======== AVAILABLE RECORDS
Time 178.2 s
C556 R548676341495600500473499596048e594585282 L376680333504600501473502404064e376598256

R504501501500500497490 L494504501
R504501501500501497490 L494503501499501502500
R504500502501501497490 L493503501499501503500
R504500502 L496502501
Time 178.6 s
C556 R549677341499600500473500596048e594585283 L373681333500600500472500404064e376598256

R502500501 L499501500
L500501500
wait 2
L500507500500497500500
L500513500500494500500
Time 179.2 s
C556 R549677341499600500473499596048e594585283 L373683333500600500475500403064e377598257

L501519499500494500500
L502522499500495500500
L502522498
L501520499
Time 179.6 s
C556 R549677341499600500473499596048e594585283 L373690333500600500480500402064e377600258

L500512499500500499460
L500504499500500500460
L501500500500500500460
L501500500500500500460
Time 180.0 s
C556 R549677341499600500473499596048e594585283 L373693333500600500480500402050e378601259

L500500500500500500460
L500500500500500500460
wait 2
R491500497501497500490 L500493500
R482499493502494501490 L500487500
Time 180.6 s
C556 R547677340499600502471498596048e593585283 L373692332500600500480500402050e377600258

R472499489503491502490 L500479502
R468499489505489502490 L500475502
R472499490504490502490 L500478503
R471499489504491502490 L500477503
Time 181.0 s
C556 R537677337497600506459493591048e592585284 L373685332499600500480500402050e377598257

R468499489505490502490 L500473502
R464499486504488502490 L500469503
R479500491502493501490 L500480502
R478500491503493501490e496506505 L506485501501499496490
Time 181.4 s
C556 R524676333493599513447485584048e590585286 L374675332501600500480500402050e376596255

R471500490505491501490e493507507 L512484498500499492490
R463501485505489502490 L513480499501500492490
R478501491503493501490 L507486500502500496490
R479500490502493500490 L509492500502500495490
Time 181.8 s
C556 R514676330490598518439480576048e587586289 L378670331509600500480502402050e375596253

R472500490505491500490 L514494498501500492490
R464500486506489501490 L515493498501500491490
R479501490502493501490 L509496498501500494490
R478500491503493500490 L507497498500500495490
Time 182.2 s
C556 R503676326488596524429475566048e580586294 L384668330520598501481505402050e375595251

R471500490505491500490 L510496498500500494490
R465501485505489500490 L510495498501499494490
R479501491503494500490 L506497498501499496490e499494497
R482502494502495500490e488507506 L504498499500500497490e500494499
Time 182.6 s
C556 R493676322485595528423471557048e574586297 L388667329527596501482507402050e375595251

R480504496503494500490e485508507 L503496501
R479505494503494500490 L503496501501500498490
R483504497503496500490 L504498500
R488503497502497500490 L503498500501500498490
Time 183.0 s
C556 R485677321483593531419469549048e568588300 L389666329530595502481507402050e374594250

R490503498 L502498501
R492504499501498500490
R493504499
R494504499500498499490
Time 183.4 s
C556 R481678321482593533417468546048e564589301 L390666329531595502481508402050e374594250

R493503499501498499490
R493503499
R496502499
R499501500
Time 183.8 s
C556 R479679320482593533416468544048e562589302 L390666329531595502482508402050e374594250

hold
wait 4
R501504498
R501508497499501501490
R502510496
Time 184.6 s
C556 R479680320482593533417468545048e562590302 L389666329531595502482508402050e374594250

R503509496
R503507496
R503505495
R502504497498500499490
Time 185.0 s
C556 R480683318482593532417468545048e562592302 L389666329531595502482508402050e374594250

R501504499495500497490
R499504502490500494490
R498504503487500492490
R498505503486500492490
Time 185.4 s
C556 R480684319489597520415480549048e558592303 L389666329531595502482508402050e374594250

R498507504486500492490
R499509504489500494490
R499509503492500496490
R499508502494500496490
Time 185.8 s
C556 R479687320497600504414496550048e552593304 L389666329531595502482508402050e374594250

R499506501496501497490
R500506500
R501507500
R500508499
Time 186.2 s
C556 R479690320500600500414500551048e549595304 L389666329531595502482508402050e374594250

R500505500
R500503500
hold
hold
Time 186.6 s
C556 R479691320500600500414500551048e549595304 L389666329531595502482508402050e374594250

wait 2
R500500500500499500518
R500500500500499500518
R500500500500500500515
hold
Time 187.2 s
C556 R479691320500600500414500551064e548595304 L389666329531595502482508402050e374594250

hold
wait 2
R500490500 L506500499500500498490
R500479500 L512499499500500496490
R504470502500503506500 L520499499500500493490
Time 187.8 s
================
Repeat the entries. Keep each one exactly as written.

Time 178.2 s
C556 R548676341495600500473499596048e594585282 L376680333504600501473502404064e376598256

R504501501500500497490 L494504501
R504501501500501497490 L494503501499501502500
R504500502501501497490 L493503501499501503500
R504500502 L496502501
Time 178.6 s
C556 R549677341499600500473500596048e594585283 L373681333500600500472500404064e376598256

R502500501 L499501500
L500501500
wait 2
L500507500500497500500
L500513500500494500500
Time 179.2 s
C556 R549677341499600500473499596048e594585283 L373683333500600500475500403064e377598257

L501519499500494500500
L502522499500495500500
L502522498
L501520499
Time 179.6 s
C556 R549677341499600500473499596048e594585283 L373690333500600500480500402064e377600258

L500512499500500499460
L500504499500500500460
L501500500500500500460
L501500500500500500460
Time 180.0 s
C556 R549677341499600500473499596048e594585283 L373693333500600500480500402050e378601259

L500500500500500500460
L500500500500500500460
wait 2
R491500497501497500490 L500493500
R482499493502494501490 L500487500
Time 180.6 s
C556 R547677340499600502471498596048e593585283 L373692332500600500480500402050e377600258

R472499489503491502490 L500479502
R468499489505489502490 L500475502
R472499490504490502490 L500478503
R471499489504491502490 L500477503
Time 181.0 s
C556 R537677337497600506459493591048e592585284 L373685332499600500480500402050e377598257

R468499489505490502490 L500473502
R464499486504488502490 L500469503
R479500491502493501490 L500480502
R478500491503493501490e496506505 L506485501501499496490
Time 181.4 s
C556 R524676333493599513447485584048e590585286 L374675332501600500480500402050e376596255

R471500490505491501490e493507507 L512484498500499492490
R463501485505489502490 L513480499501500492490
R478501491503493501490 L507486500502500496490
R479500490502493500490 L509492500502500495490
Time 181.8 s
C556 R514676330490598518439480576048e587586289 L378670331509600500480502402050e375596253

R472500490505491500490 L514494498501500492490
R464500486506489501490 L515493498501500491490
R479501490502493501490 L509496498501500494490
R478500491503493500490 L507497498500500495490
Time 182.2 s
C556 R503676326488596524429475566048e580586294 L384668330520598501481505402050e375595251

R471500490505491500490 L510496498500500494490
R465501485505489500490 L510495498501499494490
R479501491503494500490 L506497498501499496490e499494497
R482502494502495500490e488507506 L504498499500500497490e500494499
Time 182.6 s
C556 R493676322485595528423471557048e574586297 L388667329527596501482507402050e375595251

R480504496503494500490e485508507 L503496501
R479505494503494500490 L503496501501500498490
R483504497503496500490 L504498500
R488503497502497500490 L503498500501500498490
Time 183.0 s
C556 R485677321483593531419469549048e568588300 L389666329530595502481507402050e374594250

R490503498 L502498501
R492504499501498500490
R493504499
R494504499500498499490
Time 183.4 s
C556 R481678321482593533417468546048e564589301 L390666329531595502481508402050e374594250

R493503499501498499490
R493503499
R496502499
R499501500
Time 183.8 s
C556 R479679320482593533416468544048e562589302 L390666329531595502482508402050e374594250

hold
wait 4
R501504498
R501508497499501501490
R502510496
Time 184.6 s
C556 R479680320482593533417468545048e562590302 L389666329531595502482508402050e374594250

R503509496
R503507496
R503505495
R502504497498500499490
Time 185.0 s
C556 R480683318482593532417468545048e562592302 L389666329531595502482508402050e374594250

R501504499495500497490
R499504502490500494490
R498504503487500492490
R498505503486500492490
Time 185.4 s
C556 R480684319489597520415480549048e558592303 L389666329531595502482508402050e374594250

R498507504486500492490
R499509504489500494490
R499509503492500496490
R499508502494500496490
Time 185.8 s
C556 R479687320497600504414496550048e552593304 L389666329531595502482508402050e374594250

R499506501496501497490
R500506500
R501507500
R500508499
Time 186.2 s
C556 R479690320500600500414500551048e549595304 L389666329531595502482508402050e374594250

R500505500
R500503500
hold
hold
Time 186.6 s
C556 R479691320500600500414500551048e549595304 L389666329531595502482508402050e374594250

wait 2
R500500500500499500518
R500500500500499500518
R500500500500500500515
hold
Time 187.2 s
C556 R479691320500600500414500551064e548595304 L389666329531595502482508402050e374594250

hold
wait 2
R500490500 L506500499500500498490
R500479500 L512499499500500496490
R504470502500503506500 L520499499500500493490
Time 187.8 s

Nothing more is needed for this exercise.